Co-Authored-By: Claude Opus 4.8 &lt;noreply@anthropic.com&gt;
diff --git a/CLAUDE.md b/CLAUDE.md
@@ -147,7 +147,7 @@ If total > 10: `InvalidOperationException` at dispatch time (v4.9.1+). Before v4
 
 `ArrayView<byte>`, `ArrayView<sbyte>`, `ArrayView<short>`, `ArrayView<ushort>`, `ArrayView<Half>` (ILGPU.Half), `ArrayView<BFloat16>` (ILGPU.BFloat16) supported on all 6 backends.
 
-**Use `ILGPU.Half`, NOT `System.Half`** in kernel signatures. Implicit conversion operators exist for interop. Same for **`ILGPU.BFloat16`** (the "brain float": top 16 bits of an fp32, so fp32's full dynamic range - the ML-weights trade vs `Half`). bf16 detail: [Docs/data-type-support.md](Docs/data-type-support.md). On CUDA bf16 uses an f32-register-compute model (no native PTX bf16 arithmetic; `cvt.*.bf16` at load/store, sm_80+); the browser/OpenCL backends emulate it via the same exact bf16<->f32 + RNE conversion, byte-identical to CUDA.
+**Use `ILGPU.Half`, NOT `System.Half`** in kernel signatures. Implicit conversion operators exist for interop. Same for **`ILGPU.BFloat16`** (the "brain float": top 16 bits of an fp32, so fp32's full dynamic range - the ML-weights trade vs `Half`) and the two FP8 types **`ILGPU.Float8E4M3`** (forward/inference, no Inf, sat ±448) + **`ILGPU.Float8E5M2`** (backward/gradient, IEEE Inf/NaN). bf16/FP8 detail: [Docs/data-type-support.md](Docs/data-type-support.md). On CUDA bf16 + FP8 use an f32-register-compute model (no native PTX bf16/fp8 arithmetic); the load/store conversion is **PORTABLE bit-manipulation (basic integer ops on every CUDA arch incl. pre-Ampere)** - 4.13.0+ replaced the sm_80-only `cvt.*.bf16` shortcut that broke on older cards. The browser/OpenCL/Wasm backends emulate the same exact conversion, byte-identical to CUDA.
 
 **Per-backend implementation:**
 - **WebGPU:** Packed into `array<atomic<u32>>`. Load via atomicLoad + shift + mask. Store via atomicAnd + atomicOr (thread-safe sub-word writes). Float16 load/store calls `_f16_to_f32` / `_f32_to_f16` helpers from `WGSLEmulationLibrary.F16Functions` when `!shader-f16`; native WGSL `f16` type otherwise. `WebGPUBackend.ForceEmulatedF16` test flag forces the emulation path for verification.
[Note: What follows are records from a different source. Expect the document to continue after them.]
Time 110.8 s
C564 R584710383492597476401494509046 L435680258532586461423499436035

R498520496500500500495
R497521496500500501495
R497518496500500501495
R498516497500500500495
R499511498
@@ -208,7 +208,8 @@ var kernel = accelerator.LoadAutoGroupedStreamKernel<Index1D, ArrayView<float>>(
 | f64 native | No (emulated) | No (emulated) | Yes | Yes | Yes | Yes |
 | i64 native | No (emulated) | No (emulated) | Yes | Yes | Yes | Yes |
 | f16 native | Native or emulated** | No (emulated)*** | No (emulated) | Yes | Native or emulated**** | Yes |
-| bf16 | Emulated | Emulated | Emulated | f32-reg + native cvt (sm_80+) | Emulated | Native (managed) |
+| bf16 | Emulated | Emulated | Emulated | f32-reg + portable bit-manip (all arch) | Emulated | Native (managed) |
+| FP8 (E4M3 + E5M2) | Emulated | Emulated | Emulated | f32-reg + portable bit-manip (all arch) | Emulated | Native (managed) |
 
 *Subgroups: WebGPU requires browser support + adapter feature. OpenCL: device-dependent.
 *****Wasm subgroups are EMULATED (no hardware warps): `WarpSize = 8` (mirrors CPU), `Warp.Shuffle`/`SubWarpShuffle` lower to a shared-memory exchange (write per-lane slot → barrier → read source-lane slot) — see `WasmBackend.WasmWarpSize` + `EmitWarpShuffle` in `WasmKernelFunctionGenerator.cs`. `LaneIdx = threadIdX % WarpSize`; `WarpIdx`/`IsFirstLane` derive in IL. Algorithm-layer warp Reduce/Scan route through `WasmWarpExtensions` (also shared-memory). Verified vs the CPU oracle (`SubgroupShuffleTest`, `ReduceMinMaxTest`). Fixed 2026-06-07 (`116c789`).